Till Toenshoff commented on MESOS-8546:
---------------------------------------

* why does the cache fail to write?
 ** because Pythons egg caching does not cope well with parallel processes 
trying to cache the very same egg.
 * why did we never see this before?
 ** we used to bind both, the scheduler as well as the executor egg into one 
module. Once the scheduler was loaded, the caching was solved. Now that the 
executor has its individual egg, we see this problem pop up cause the framework 
launches multiple tasks which in turn launch executors which will try to cache 
their driver egg. 
 * how can we solve this?
 ** the individual tasks should not mutate host machine state and hence making 
sure that all tasks get their individual {{PYTHON_EGG_CACHE}} within the 
{{MESOS_SANDBOX}} seems to be a proper solution preventing concurrency problems 
on that end while also making sure the state can get properly GCed.

> PythonFramework test fails with cache write failure.

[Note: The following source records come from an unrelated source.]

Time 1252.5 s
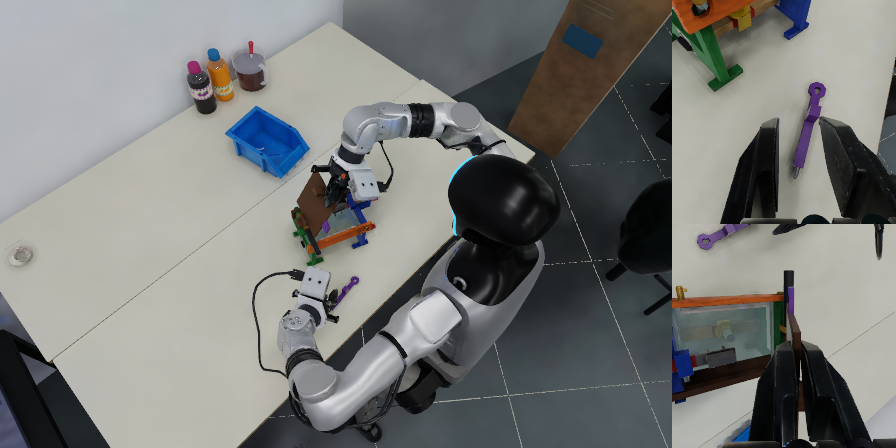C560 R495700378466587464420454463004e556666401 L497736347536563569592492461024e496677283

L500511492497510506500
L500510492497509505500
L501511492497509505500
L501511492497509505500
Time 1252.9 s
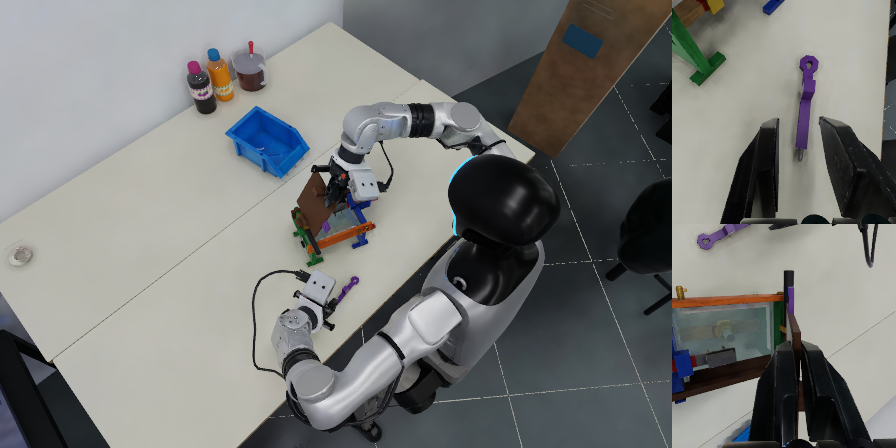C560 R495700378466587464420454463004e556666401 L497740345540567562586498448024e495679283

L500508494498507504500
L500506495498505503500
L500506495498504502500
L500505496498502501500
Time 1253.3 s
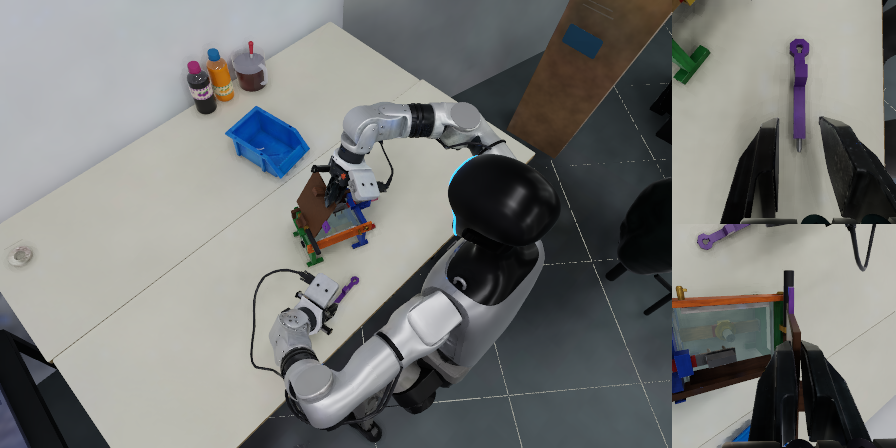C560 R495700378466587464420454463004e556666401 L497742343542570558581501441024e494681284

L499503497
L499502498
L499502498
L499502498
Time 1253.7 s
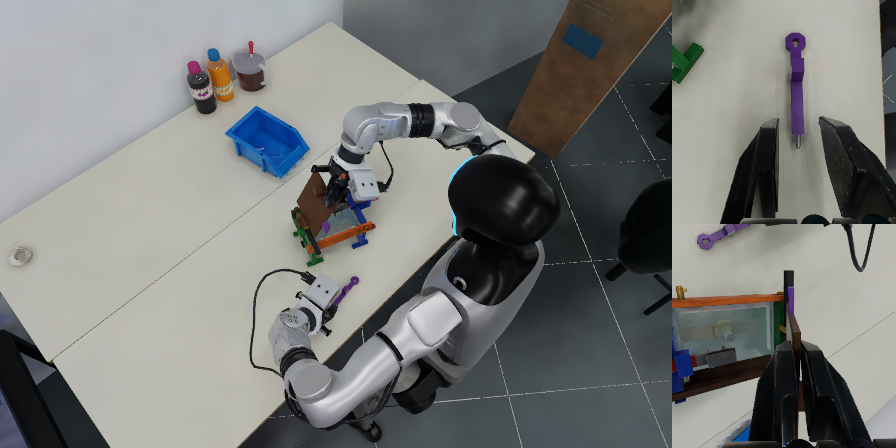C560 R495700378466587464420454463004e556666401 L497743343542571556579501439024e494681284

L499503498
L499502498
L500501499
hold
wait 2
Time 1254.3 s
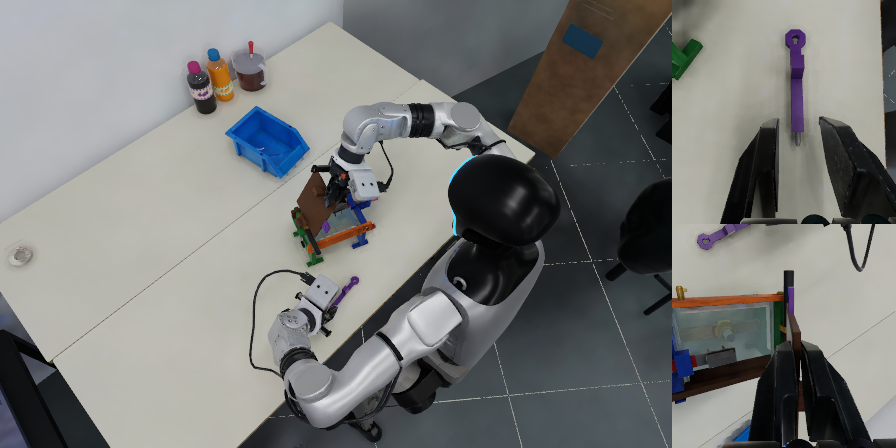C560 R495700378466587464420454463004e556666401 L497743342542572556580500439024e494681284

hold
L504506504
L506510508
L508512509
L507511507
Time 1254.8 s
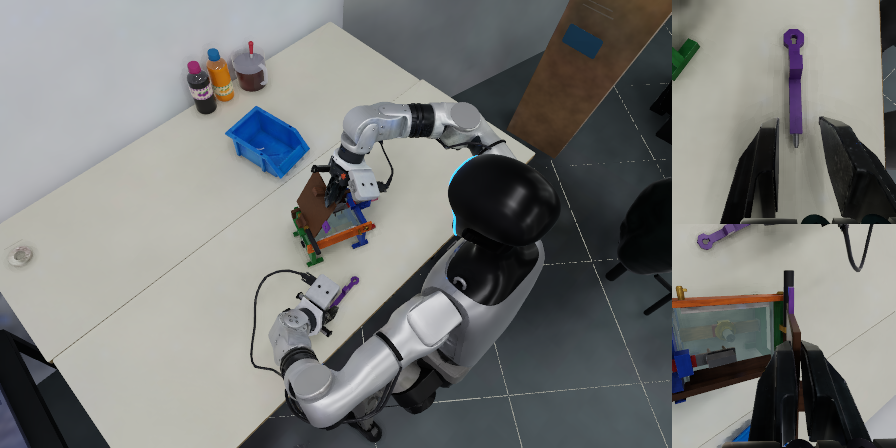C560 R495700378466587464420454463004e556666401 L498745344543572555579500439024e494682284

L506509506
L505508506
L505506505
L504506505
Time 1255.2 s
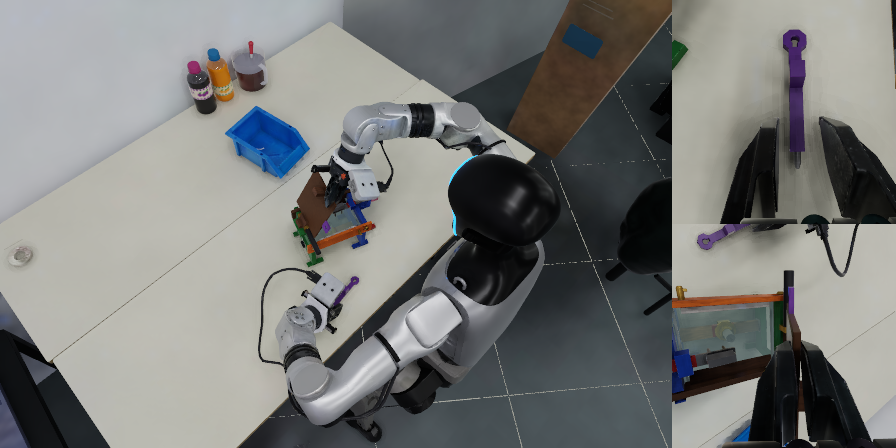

> ----------------------------------------------------
>
>                 Key: MESOS-8546
>                 URL: https://issues.apache.org/jira/browse/MESOS-8546
>             Project: Mesos
>          Issue Type: Bug
>          Components: test
>    Affects Versions: 1.6.0
>            Reporter: Till Toenshoff
>            Assignee: Till Toenshoff
>            Priority: Major
>              Labels: flaky, flaky-test, mesosphere
>
> After some recent changes, the  {{ExamplesTest.PythonFramework}} fails on 
> centos and ubuntu rather frequently (but not always).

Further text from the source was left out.